Biodiversität in Kolumbien: Krieg und Frieden mit der Natur
In Kolumbien tagt die UN-Konferenz zur Biodiversität, während dort die Wälder abgeholzt werden. Das begann ausgerechnet mit dem Ausbruch des Friedens.
Die acht Zentimeter große Schönheit lebt nur an einem Ort auf dieser Welt: im Chiribiquete-Nationalpark in Kolumbien. Der Kolibri ist ein Beispiel für die einzigartige Artenvielfalt, die die Serranía de Chiribiquete im kolumbianischen Amazonasgebiet birgt. Darunter Jaguar, Puma, Tapir, Riesenotter, Wollaffe, rosa Amazonas-Flussdelfin. Viele von ihnen sind bedroht oder gefährdet. Ausgerechnet durch einen Friedensvertrag.

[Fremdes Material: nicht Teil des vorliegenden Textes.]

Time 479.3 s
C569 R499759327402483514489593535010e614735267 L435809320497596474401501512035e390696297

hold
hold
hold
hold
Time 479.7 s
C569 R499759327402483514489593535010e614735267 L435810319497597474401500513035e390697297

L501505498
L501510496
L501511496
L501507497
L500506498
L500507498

Kolumbien ist nach Brasilien das artenreichste Land der Welt. Kein Land hat so viele Orchideen- und Vogelarten, kein Land so viele Arten pro Quadratkilometer. Alles gute Gründe, weshalb hier noch bis 1. November die Biodiversitätskonferenz der Vereinten Nationen stattfindet. Deren Motto allerdings klingt angesichts der Entwicklung des Chiribiquete zynisch: „Frieden mit der Natur“.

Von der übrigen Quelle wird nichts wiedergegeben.